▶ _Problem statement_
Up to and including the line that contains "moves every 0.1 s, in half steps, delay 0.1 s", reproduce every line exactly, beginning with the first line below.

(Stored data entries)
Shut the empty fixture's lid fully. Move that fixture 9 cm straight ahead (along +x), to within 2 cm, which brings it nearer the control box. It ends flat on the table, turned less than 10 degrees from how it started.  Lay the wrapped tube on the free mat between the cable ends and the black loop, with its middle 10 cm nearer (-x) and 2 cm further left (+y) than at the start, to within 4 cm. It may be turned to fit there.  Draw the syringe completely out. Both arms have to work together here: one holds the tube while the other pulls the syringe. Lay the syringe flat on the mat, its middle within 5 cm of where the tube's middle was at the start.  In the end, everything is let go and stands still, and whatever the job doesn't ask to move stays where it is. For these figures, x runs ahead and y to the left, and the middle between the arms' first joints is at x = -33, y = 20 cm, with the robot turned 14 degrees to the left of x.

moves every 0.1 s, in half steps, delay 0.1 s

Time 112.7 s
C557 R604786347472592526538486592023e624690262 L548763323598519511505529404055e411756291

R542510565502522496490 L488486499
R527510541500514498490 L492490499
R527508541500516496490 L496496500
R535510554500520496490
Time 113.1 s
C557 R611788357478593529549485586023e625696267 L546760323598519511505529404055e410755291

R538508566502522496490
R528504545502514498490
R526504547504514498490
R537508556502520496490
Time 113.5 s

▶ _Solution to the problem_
Shut the empty fixture's lid fully. Move that fixture 9 cm straight ahead (along +x), to within 2 cm, which brings it nearer the control box. It ends flat on the table, turned less than 10 degrees from how it started.  Lay the wrapped tube on the free mat between the cable ends and the black loop, with its middle 10 cm nearer (-x) and 2 cm further left (+y) than at the start, to within 4 cm. It may be turned to fit there.  Draw the syringe completely out. Both arms have to work together here: one holds the tube while the other pulls the syringe. Lay the syringe flat on the mat, its middle within 5 cm of where the tube's middle was at the start.  In the end, everything is let go and stands still, and whatever the job doesn't ask to move stays where it is. For these figures, x runs ahead and y to the left, and the middle between the arms' first joints is at x = -33, y = 20 cm, with the robot turned 14 degrees to the left of x.

moves every 0.1 s, in half steps, delay 0.1 s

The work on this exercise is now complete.